The point was to answer the question: "Can every piece of software be viewed as a permutation of software that has already been developed?" In my opinion, an email client is a more favorable example than a 3D engine. In fields where it is necessary to differentiate, improve, or innovate at the algorithmic level, where research and development play a fundamental role, it is not simply a matter of permuting software or leveraging existing software components by simply assembling them more effectively.

Archer6621 3 hours ago | parent [-]

Actually, in the specific case of a 3D program it's the current generation of LLM's complete lack of ability in spatial reasoning that prevents them from "understanding" what you want when you ask it to e.g. "make a camera that flies in the direction you are looking at".

It necessarily has to derive it from examples of cameras that fly forward that it knows about, without understanding the exact mathematical underpinnings that allow you to rotate a 3D perspective camera and move along its local coordinate system, let alone knowing how to verify whether its implementation functions as desired, often resulting in dysfunctional garbage. Even with a human in the loop that provides it with feedback and grounds it (I tried), it can't figure this out, and that's just a tiny example.

Math is precise, and an LLM's fuzzy approach is therefore a bad fit for it. It will need an obscene amount of examples to reliably "parrot" mathematical constructs.

debugnik 3 hours ago | parent [-]

> "make a camera that flies in the direction you are looking at"

That's not the task of a renderer though, but its client, so you're talking past your parent comment. And given that I've seen peers one-shot tiny Unity prototypes with agents, I don't really believe they're that bad at taking an educated guess at such a simple prompt, as much as I wish it were true.

Archer6621 3 hours ago | parent [-]

You're right.
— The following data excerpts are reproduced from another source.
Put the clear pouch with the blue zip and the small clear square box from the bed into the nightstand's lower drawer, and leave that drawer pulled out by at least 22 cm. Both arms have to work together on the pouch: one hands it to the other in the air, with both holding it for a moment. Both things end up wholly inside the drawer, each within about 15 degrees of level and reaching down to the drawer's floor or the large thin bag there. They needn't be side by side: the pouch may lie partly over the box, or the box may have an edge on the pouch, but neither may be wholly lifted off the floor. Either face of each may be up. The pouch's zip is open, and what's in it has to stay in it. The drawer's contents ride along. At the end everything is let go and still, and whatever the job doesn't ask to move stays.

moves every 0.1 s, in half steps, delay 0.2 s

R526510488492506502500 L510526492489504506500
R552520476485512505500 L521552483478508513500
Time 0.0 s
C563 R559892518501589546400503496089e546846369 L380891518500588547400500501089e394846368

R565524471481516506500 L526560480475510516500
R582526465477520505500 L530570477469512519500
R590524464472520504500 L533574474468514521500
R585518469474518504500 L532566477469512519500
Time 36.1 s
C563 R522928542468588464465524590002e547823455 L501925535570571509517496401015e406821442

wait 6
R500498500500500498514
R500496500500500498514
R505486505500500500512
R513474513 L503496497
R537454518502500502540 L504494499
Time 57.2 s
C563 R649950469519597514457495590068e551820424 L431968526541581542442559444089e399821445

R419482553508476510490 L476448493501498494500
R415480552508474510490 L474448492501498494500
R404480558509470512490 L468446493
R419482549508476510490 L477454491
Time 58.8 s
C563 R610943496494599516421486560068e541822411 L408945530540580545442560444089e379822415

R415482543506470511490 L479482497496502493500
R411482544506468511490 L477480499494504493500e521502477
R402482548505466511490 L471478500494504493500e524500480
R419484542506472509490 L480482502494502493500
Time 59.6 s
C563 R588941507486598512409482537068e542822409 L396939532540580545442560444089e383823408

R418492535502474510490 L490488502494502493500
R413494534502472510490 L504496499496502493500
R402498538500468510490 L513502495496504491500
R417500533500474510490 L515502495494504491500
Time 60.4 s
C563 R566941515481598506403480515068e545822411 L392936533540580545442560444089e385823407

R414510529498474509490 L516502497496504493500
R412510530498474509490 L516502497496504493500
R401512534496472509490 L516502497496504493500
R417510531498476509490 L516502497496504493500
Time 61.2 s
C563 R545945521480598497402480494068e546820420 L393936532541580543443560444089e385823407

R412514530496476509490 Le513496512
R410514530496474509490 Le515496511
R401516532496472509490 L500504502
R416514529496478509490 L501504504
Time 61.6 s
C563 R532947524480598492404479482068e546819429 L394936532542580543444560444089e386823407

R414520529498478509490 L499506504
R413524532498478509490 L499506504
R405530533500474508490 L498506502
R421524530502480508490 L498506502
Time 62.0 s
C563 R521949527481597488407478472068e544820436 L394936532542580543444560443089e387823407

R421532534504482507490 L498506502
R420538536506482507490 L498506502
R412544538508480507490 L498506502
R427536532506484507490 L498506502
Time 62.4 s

My point was more that LLMs are bad at (3D) math and spatial reasoning, which applies to renderers. Since Unity neatly abstracts the complexity away of this through an API that corresponds well to spoken language, and is quite popular, that same example and similar prototypes should have a higher success rate.

I guess the less detailed a spec has to be thanks to the tooling, the more likely it is that the LLM will come up with something usable. But it's unclear to me whether that is because of more examples existing due to higher user adoption, or because of fewer decisions/predictions having to be made by the LLM. Maybe it is a bit of both.

umanwizard 42 minutes ago | parent | prev [-]

What complexities specifically? Implementing SMTP (from the client’s perspective) that other SMTP servers can understand is not very hard. I have done it. Does it follow every nuance of the standard? I don’t know, but it works for me. I haven’t implemented IMAP but I don’t see why it should be much harder. Is there a particular example you have in mind?

fmbb 4 hours ago | parent | prev [-]

I would be surprised if there are more working email clients out there than working 3D engines. The gaming market is huge, most people do not pay to use email, hobbyists love creating game engines.

umanwizard 4 hours ago | parent [-]

Idk, a working basic email client is just not that hard to write though. SMTP and IMAP are simple protocols and the required graphical interface is a very straightforward combination of standard widgets.